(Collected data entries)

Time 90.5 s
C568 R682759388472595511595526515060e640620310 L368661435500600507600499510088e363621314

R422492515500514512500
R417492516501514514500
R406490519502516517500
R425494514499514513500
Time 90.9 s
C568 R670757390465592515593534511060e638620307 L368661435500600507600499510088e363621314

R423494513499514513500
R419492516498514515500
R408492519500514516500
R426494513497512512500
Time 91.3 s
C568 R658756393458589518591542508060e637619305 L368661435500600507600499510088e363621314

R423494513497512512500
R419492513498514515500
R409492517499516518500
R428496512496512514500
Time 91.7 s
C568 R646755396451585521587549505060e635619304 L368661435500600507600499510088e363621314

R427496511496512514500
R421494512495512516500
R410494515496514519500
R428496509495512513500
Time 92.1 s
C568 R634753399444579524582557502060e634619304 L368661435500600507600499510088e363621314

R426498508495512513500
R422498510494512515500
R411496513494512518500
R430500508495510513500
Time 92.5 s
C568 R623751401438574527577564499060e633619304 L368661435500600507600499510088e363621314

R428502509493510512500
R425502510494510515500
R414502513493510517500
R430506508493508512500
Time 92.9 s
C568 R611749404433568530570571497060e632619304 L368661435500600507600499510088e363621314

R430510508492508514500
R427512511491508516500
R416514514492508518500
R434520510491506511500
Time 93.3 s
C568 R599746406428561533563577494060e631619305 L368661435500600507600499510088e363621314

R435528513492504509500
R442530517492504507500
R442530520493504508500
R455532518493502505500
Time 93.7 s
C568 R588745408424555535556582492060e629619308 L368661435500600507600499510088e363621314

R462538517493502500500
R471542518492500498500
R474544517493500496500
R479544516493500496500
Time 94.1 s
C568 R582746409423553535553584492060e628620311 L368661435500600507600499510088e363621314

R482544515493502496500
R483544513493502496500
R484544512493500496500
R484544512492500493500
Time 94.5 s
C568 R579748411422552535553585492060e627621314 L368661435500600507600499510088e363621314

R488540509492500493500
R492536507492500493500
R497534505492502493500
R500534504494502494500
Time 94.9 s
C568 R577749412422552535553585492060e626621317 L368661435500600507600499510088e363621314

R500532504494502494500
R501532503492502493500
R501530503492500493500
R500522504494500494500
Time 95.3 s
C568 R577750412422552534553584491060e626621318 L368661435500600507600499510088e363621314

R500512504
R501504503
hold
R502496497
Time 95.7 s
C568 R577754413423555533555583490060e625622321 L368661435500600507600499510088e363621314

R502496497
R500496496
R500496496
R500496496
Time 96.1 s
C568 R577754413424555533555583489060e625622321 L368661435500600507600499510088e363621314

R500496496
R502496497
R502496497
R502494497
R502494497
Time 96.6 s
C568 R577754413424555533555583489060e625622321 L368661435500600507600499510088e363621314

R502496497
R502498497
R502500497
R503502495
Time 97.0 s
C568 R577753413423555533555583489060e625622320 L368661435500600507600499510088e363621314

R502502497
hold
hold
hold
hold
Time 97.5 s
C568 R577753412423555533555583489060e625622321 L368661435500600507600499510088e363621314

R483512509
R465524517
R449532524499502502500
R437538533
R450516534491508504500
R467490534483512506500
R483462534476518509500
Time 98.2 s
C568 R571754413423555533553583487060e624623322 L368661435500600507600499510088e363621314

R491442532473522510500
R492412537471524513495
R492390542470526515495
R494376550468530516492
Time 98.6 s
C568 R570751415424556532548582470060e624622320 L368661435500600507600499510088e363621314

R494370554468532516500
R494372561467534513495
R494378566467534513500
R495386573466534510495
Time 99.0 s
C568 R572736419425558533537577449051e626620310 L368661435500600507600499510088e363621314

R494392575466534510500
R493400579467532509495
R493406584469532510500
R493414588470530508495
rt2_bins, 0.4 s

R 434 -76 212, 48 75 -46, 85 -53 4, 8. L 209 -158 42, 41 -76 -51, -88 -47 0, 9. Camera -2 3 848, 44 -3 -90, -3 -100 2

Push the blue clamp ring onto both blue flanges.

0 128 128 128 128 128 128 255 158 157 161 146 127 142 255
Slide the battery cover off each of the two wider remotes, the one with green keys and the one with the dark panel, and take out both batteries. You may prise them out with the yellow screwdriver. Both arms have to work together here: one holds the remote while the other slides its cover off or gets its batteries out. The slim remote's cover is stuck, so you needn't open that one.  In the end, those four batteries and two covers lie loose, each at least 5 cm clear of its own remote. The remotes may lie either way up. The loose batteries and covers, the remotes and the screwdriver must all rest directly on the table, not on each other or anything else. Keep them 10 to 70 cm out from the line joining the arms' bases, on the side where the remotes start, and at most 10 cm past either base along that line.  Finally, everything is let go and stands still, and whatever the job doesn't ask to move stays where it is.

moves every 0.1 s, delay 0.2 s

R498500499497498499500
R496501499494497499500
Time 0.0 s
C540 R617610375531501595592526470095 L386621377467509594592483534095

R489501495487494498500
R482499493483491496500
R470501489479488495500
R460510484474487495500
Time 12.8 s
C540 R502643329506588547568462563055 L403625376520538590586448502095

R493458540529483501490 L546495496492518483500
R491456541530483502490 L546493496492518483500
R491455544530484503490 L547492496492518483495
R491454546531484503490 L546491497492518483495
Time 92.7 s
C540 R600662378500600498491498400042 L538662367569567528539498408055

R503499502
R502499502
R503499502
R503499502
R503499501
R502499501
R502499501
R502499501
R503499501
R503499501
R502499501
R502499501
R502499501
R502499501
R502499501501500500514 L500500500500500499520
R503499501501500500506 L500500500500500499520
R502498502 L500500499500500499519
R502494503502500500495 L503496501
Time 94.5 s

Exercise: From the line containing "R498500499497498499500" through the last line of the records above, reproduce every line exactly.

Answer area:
R498500499497498499500
R496501499494497499500
Time 0.0 s
C540 R617610375531501595592526470095 L386621377467509594592483534095

R489501495487494498500
R482499493483491496500
R470501489479488495500
R460510484474487495500
Time 12.8 s
C540 R502643329506588547568462563055 L403625376520538590586448502095

R493458540529483501490 L546495496492518483500
R491456541530483502490 L546493496492518483500
R491455544530484503490 L547492496492518483495
R491454546531484503490 L546491497492518483495
Time 92.7 s
C540 R600662378500600498491498400042 L538662367569567528539498408055

R503499502
R502499502
R503499502
R503499502
R503499501
R502499501
R502499501
R502499501
R503499501
R503499501
R502499501
R502499501
R502499501
R502499501
R502499501501500500514 L500500500500500499520
R503499501501500500506 L500500500500500499520
R502498502 L500500499500500499519
R502494503502500500495 L503496501
Time 94.5 s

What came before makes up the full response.